Le prix du retour à la simplicité

Ruedi Suter (texte), Fonds Bruno Manser (photos)


«Bruno Manser, l’ardent défenseur de la forêt tropical, a disparu!» La nouvelle fit le tour des médias en l’an 2000. Agé de 46 ans, le militant écologiste, chercheur et défenseur des droits de l’homme, vivait à cette époque dans la forêt tropicale de Bornéo auprès de ses amis, les indigènes Penans. Il était lui-même devenu un membre de cette communauté menacée.
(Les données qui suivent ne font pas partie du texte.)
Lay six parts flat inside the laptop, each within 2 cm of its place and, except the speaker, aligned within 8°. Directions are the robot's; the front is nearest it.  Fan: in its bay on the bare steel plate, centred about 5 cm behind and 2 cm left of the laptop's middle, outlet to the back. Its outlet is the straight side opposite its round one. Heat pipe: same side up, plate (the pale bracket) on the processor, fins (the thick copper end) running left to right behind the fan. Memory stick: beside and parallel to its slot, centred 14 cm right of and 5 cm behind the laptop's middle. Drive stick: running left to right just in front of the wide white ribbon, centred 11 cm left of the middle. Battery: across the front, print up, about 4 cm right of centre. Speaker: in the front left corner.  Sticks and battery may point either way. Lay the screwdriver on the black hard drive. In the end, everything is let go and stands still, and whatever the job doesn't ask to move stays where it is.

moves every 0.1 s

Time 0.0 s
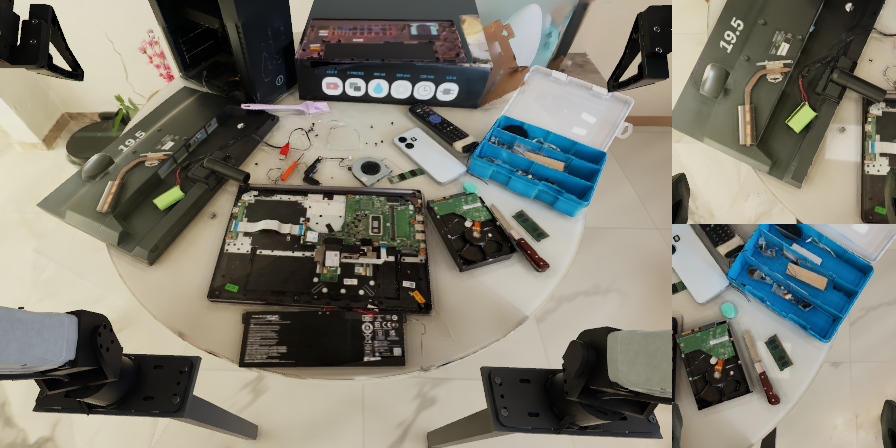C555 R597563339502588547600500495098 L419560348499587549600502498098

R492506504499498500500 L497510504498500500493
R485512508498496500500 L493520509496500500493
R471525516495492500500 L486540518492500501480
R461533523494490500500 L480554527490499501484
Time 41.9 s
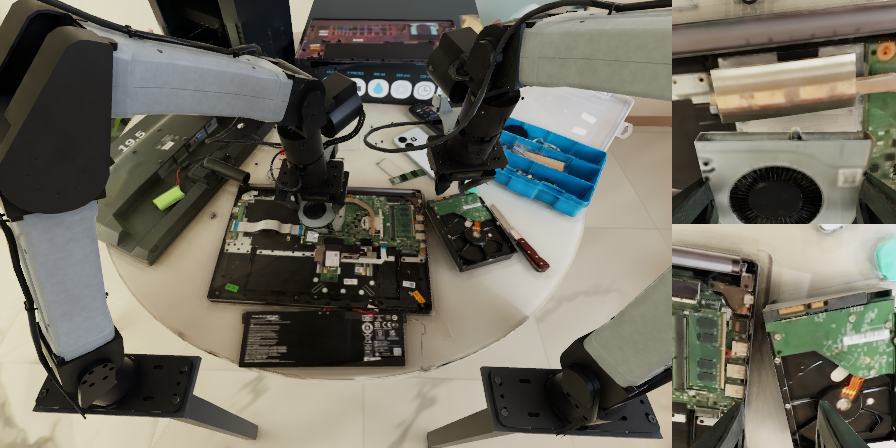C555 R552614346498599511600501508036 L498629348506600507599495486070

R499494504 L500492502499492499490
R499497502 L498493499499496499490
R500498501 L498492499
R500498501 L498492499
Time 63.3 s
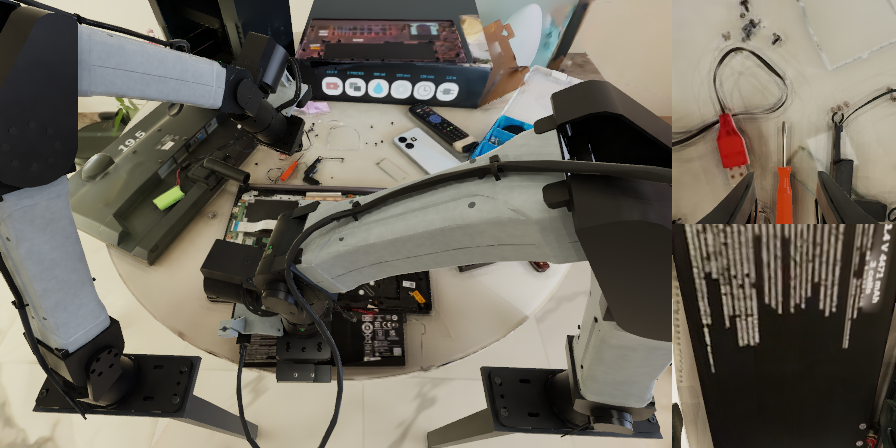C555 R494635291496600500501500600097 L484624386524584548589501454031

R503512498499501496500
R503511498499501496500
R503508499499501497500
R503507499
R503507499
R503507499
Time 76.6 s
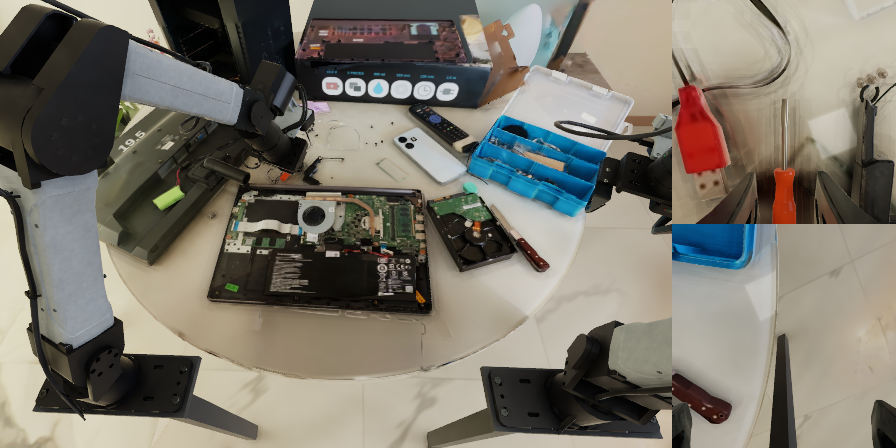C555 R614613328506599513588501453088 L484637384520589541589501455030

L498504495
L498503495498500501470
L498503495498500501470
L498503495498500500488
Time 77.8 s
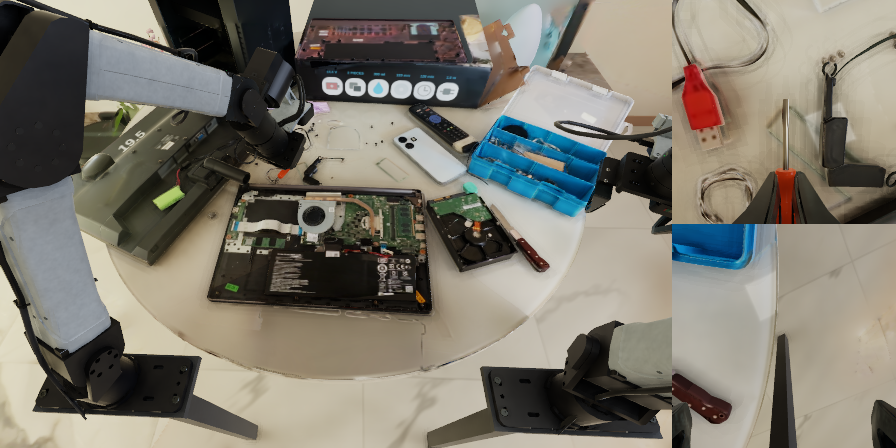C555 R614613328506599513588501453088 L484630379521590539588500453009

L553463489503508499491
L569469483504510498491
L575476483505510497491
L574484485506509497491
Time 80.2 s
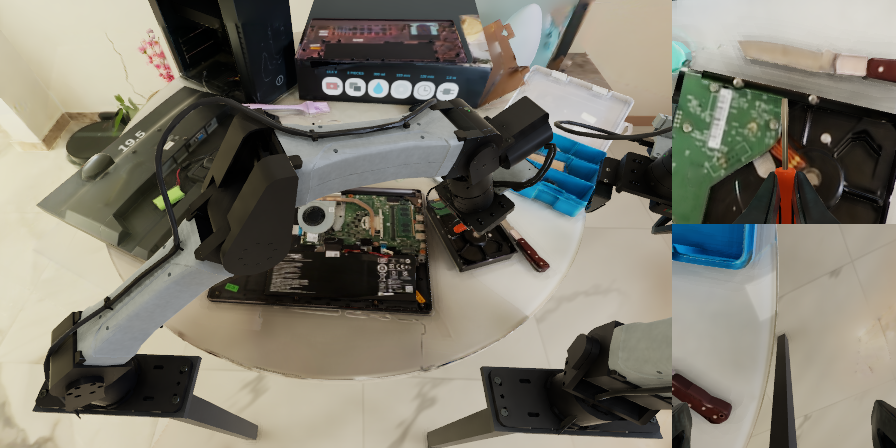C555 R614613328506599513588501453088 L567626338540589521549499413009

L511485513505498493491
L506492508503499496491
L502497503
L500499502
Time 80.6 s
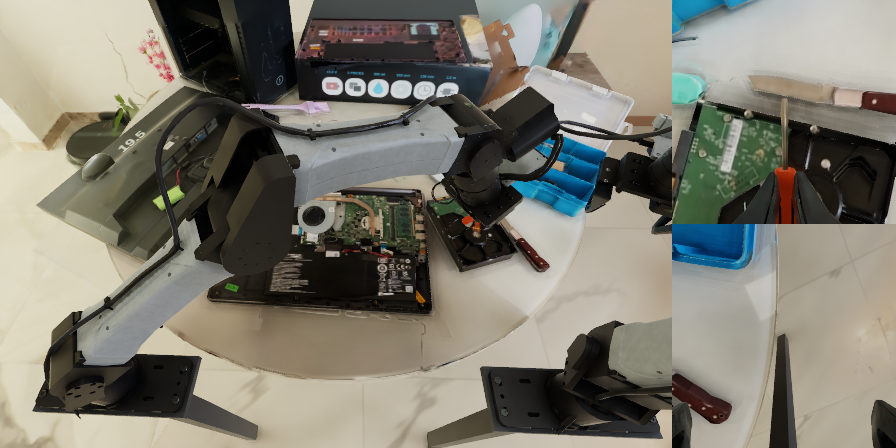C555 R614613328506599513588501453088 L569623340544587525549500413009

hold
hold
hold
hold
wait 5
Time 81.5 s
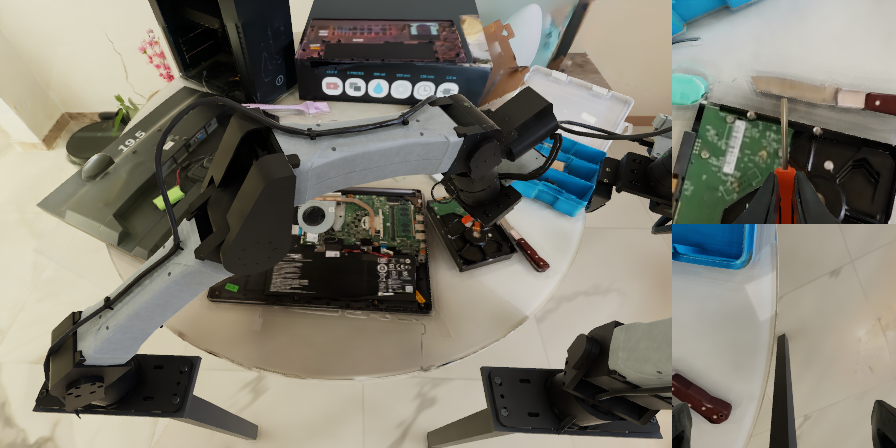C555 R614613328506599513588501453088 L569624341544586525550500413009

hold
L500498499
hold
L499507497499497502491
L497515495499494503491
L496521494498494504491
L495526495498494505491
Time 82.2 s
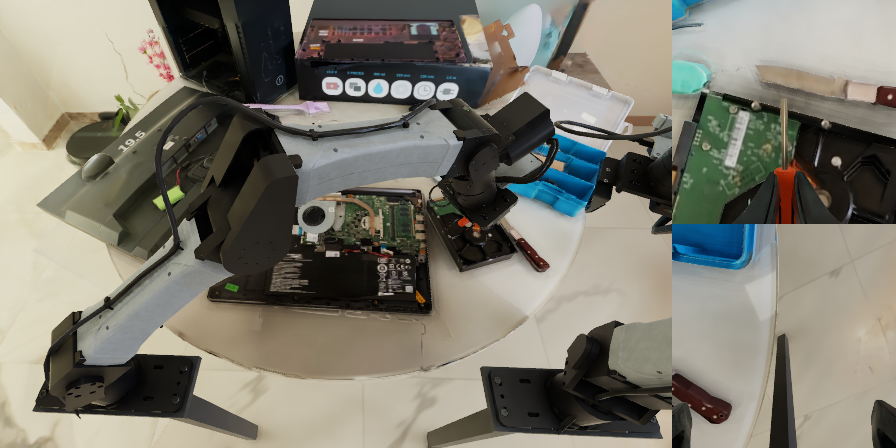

Son engagement, son honnêteté aussi, étaient saluées aux quatre coins du globe. Bruno Manser était considéré comme l’un des défenseurs de l’environnement les plus crédibles du 20e siècle. Un citoyen du monde qui vivait ce qu’il disait et qui portait son regard là ou d’autres préféraient détourner la tête.

«L’intérêt considérable du gouvernement malaisien et des exploitants forestiers à réduire Bruno Manser au silence est établi», écrivait fin 2003 le tribunal civil de Bâle dans la procédure de disparition. Bruno Manser, qui a grandi à Bâle, aimait la vie. Mais pas au prix de l’ignorance, de la destruction et de l’exploitation. Pas au prix de la société industrielle dans laquelle il avait grandi. Car souvent cette société vit à crédit, en exploitant les populations autochtones et la nature. Il opposait son ascétisme à la société de la surabondance: sa vie était un chemin radical vers le retour à la simplicité. C’est la raison pour laquelle il s’opposait au mode de vie moderne partout où cela était possible. Avec intelligence, créativité, entêtement et humour.

Bruno Manser renonça à des études, préférant la vie de berger et de fromager. Il passa 11 ans dans les montagnes. «Je voulais acquérir des connaissances sur tout ce que nous utilisions dans la vie de tous les jours». Il cherchait un peuple de chasseurs-cueilleurs qui vivait de manière rudimentaire et auprès duquel il pourrait appliquer tout ce qu’il avait appris. Dans l’Europe mécanisée, il n’y avait plus aucun peuple qui correspondait à ses souhaits.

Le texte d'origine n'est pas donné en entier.